The last time Malta neared replacement level was in 1990, registering a rate of 2.02. It dropped to 1.99 in 1991 and has never recovered. By 2000, the rate fell sharply to 1.68. It continued to drop below the ‘ultra-low fertility’ rate of 1.3 by 2017.
Meanwhile, Malta’s property prices have risen by over 40% in the last 20 years. Young couples, especially the 31,000 to 35,000 low-skilled, low-income, Maltese-born workers, face high entry barriers to buying or renting a home. Property owners find it more profitable renting to foreign workers and tourists who choose short let apartments for their holidays.
These high housing costs force young adults to live with their parents longer, delaying, if not giving up, starting a family. When young Maltese manage to buy or rent modern, affordable apartments they are often too small to have more than one child.
Living standards and housing costs mean that both partners in a couple must work.
Malta’s property prices have risen by over 40% in the last 20 years- Evarist Bartolo
Higher educated Maltese women want a career before starting a family. If they do have a baby, they wait till they are over 30.
Inclusive patriotism
The very low birth rate means that we will continue to need foreign workers, irrespective of the economic model we choose and how many automated jobs we create. But we must ensure a liveable Malta and Gozo.
Over the centuries, thousands of Maltese were forced to emigrate in search of employment and a new life. Similarly, Malta itself welcomed many immigrants to its shores. Especially after the Order of the Knights came to Malta and needed workers in construction, for its shipyards and fleet for corsairing, thousands of workers from other countries came to work and live in Malta.
A traveller, Michael Heberer von Bretten, in the 1580s, observed: “There is a great coming and going of people in the harbour... Knights, soldiers, sailors, and merchants of all Christian tongues, together with an unmeasurable number of Moorish and Turkish slaves, making this port look like an assembly of all nations.”
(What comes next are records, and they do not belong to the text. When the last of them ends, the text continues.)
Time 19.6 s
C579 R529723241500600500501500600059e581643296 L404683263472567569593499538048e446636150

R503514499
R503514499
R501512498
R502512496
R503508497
In 1655, Jean de Thévenot wrote: “In the streets of Valletta and upon the marina, you shall see a continuous concourse of people from every corner... Greeks, Italians, Frenchmen, Spaniards, and Turks, some free, some in chains, yet all mingled together in trade and labour so that one might easily believe himself in a city belonging to no single nation, but to the entire world.”
During the 17th and 18th centuries, over a 220-year period, 7,059 foreign men (mostly Sicilians and Italians, but also Frenchmen, Spaniards and Greeks) married Maltese women. Between 20% and 35% of all marriages in the harbour area involved a foreign groom.
In the last 1,000 years, Christians, Muslims and Jews found ways of living together before Maltese Muslims were sent to Lucera in 1249 and the Jews were expelled in 1492. They had their churches, mosques and synagogues. Both Muslim and Jewish slaves had places of worship in Malta during the rule of the Order of St John.
Just as we managed to live with other people coming from countries with different cultures hundreds of years ago we need to learn to co-exist again today. It is not easy. Natives feel displaced, homeless and strangers in their own country when too many people from other countries arrive to work and live in tiny Malta.
Are we going to take more steps towards building an apartheid state where non-Maltese workers are treated as inferiors at work and in society? When we dehumanise and diminish others we dehumanise and diminish ourselves.
Those who come to Malta are not only workers, they are also human beings and must be treated as such. They, in turn, must abide by our laws and our nation’s core principles. Loving our country and our people does not mean that we must reject and hate other countries and other people.
Inclusive patriotism and nationalism are possible.
We can build our national identity based on shared civic values – such as democracy, human rights and embracing diversity – rather than exclusionary ones like race, religion, or ethnic origin.

Evarist Bartolo is a former Labour foreign and education minister.